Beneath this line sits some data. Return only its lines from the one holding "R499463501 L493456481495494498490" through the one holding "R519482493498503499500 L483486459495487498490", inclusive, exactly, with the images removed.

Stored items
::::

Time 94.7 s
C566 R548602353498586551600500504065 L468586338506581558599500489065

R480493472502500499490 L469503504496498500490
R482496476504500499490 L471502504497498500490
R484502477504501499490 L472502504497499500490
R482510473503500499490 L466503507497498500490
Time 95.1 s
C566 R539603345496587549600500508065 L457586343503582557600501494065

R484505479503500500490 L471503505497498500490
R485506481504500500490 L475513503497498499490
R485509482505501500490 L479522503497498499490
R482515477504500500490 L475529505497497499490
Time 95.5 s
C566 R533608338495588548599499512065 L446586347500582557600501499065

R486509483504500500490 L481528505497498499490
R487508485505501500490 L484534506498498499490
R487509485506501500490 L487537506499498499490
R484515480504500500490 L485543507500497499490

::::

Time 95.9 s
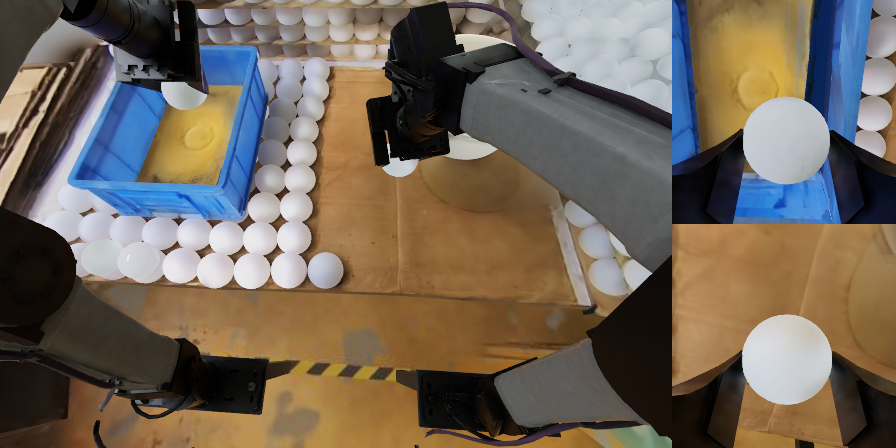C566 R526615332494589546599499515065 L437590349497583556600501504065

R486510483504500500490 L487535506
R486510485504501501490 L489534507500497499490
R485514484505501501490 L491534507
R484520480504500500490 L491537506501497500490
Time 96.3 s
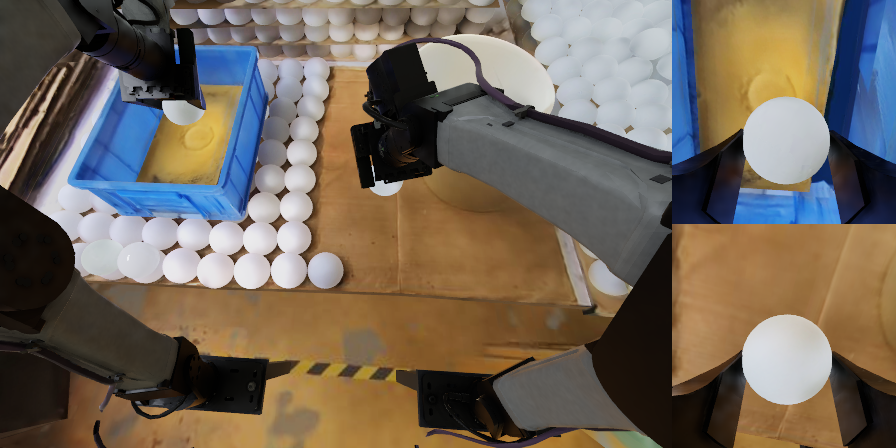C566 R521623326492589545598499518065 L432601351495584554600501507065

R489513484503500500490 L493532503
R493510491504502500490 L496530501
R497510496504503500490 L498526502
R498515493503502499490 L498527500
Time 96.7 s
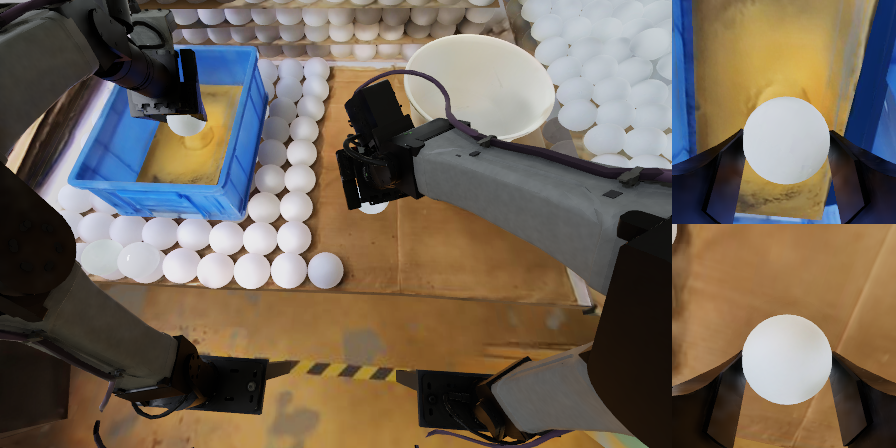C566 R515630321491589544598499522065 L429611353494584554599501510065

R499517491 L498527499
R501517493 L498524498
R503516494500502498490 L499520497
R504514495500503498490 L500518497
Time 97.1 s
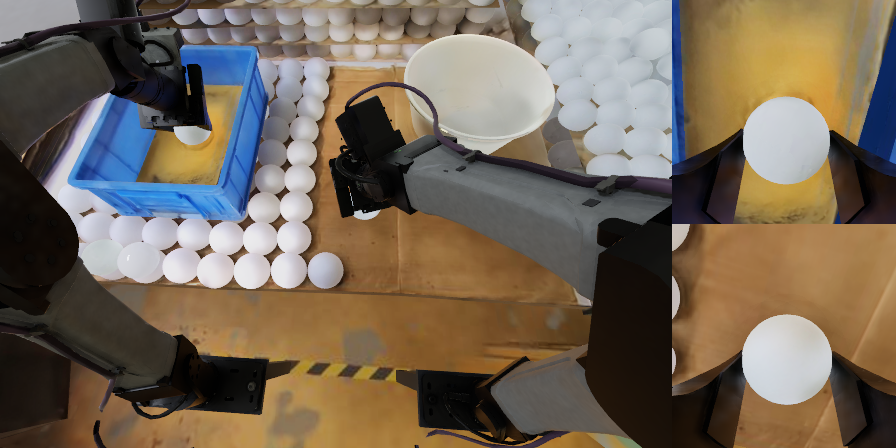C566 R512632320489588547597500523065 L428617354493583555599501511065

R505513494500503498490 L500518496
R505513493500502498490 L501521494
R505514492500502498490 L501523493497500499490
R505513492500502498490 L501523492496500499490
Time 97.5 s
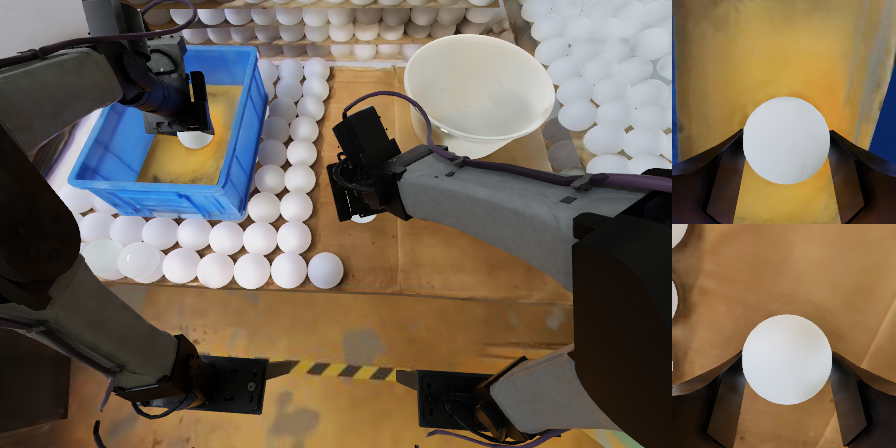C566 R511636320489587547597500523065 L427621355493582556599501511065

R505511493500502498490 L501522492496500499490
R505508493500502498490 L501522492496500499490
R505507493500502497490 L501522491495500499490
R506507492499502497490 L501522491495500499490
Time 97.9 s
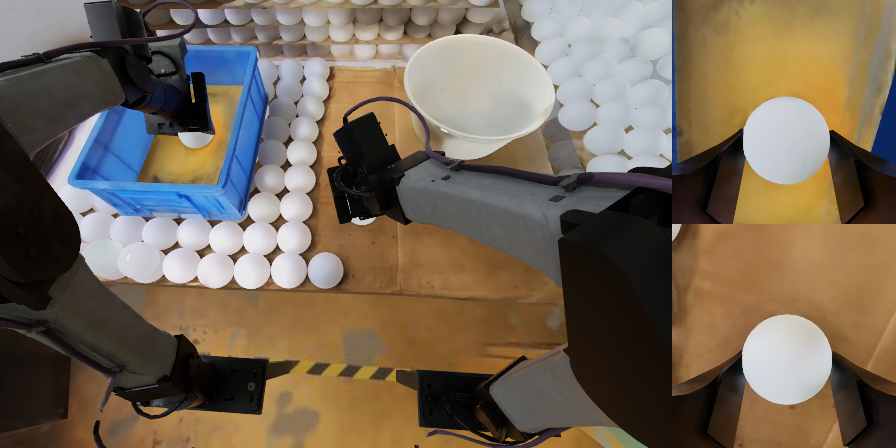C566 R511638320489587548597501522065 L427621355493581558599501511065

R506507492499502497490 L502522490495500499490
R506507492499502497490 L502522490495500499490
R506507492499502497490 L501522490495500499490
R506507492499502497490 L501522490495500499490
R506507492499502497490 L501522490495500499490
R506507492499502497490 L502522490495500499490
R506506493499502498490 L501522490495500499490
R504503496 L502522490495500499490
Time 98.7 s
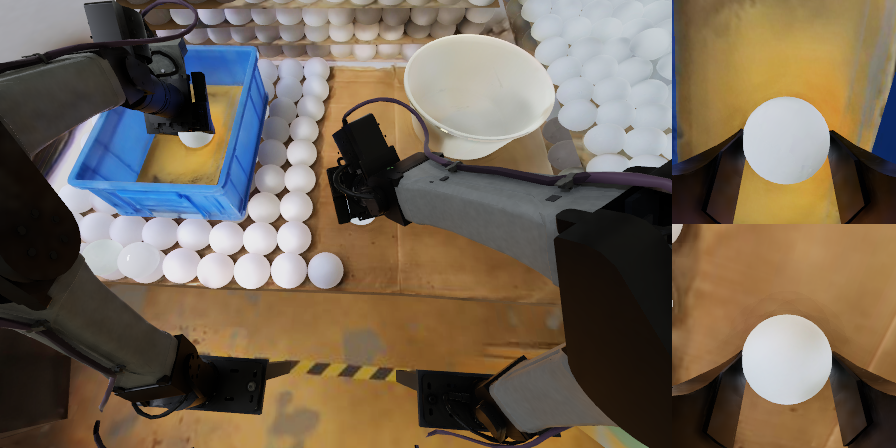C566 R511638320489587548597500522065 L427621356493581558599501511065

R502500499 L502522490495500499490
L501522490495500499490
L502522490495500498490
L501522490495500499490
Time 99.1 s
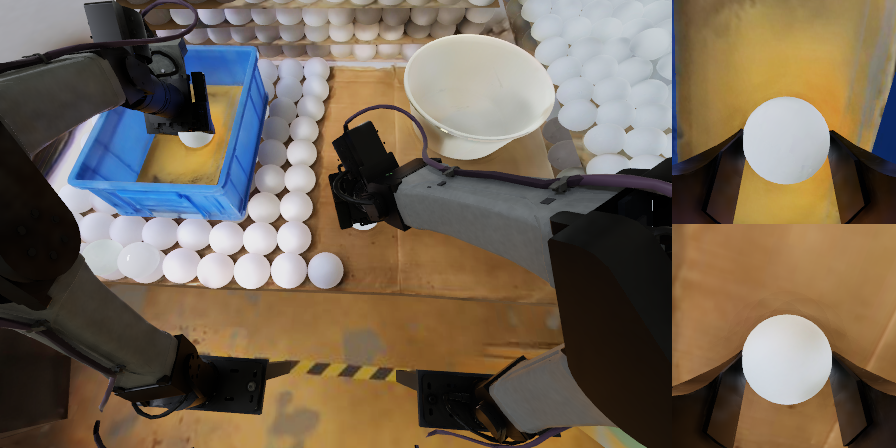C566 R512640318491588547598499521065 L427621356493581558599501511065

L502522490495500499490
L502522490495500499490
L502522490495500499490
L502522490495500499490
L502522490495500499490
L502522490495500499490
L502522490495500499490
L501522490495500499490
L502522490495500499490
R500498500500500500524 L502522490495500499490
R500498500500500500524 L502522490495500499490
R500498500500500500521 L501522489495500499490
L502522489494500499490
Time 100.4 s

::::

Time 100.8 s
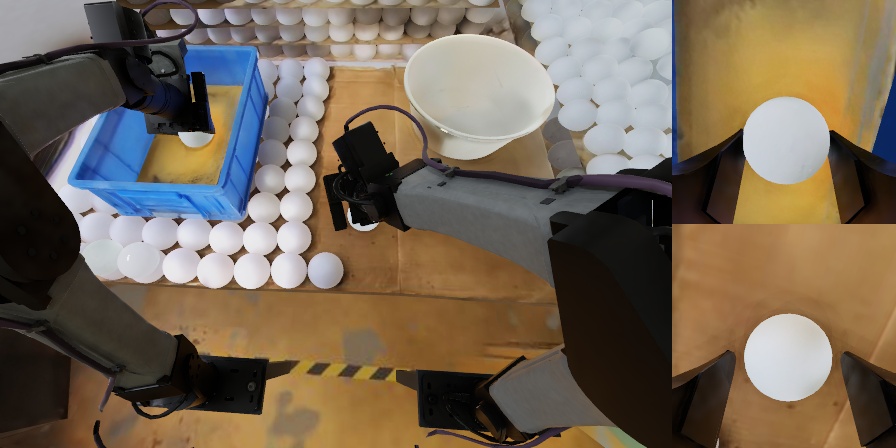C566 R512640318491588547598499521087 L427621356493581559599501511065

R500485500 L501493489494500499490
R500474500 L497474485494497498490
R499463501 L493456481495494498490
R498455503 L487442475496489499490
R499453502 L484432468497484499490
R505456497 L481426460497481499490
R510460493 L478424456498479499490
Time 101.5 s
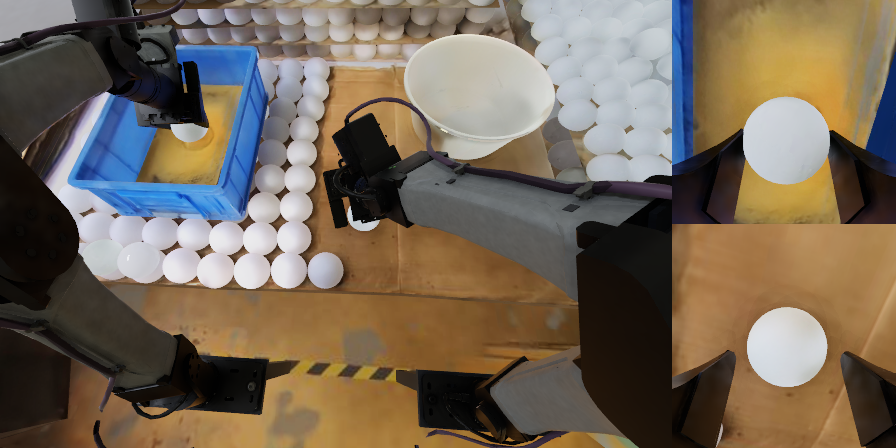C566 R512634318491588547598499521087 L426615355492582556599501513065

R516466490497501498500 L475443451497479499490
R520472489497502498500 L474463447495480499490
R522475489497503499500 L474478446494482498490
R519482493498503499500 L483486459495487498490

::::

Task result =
R499463501 L493456481495494498490
R498455503 L487442475496489499490
R499453502 L484432468497484499490
R505456497 L481426460497481499490
R510460493 L478424456498479499490
Time 101.5 s
C566 R512634318491588547598499521087 L426615355492582556599501513065

R516466490497501498500 L475443451497479499490
R520472489497502498500 L474463447495480499490
R522475489497503499500 L474478446494482498490
R519482493498503499500 L483486459495487498490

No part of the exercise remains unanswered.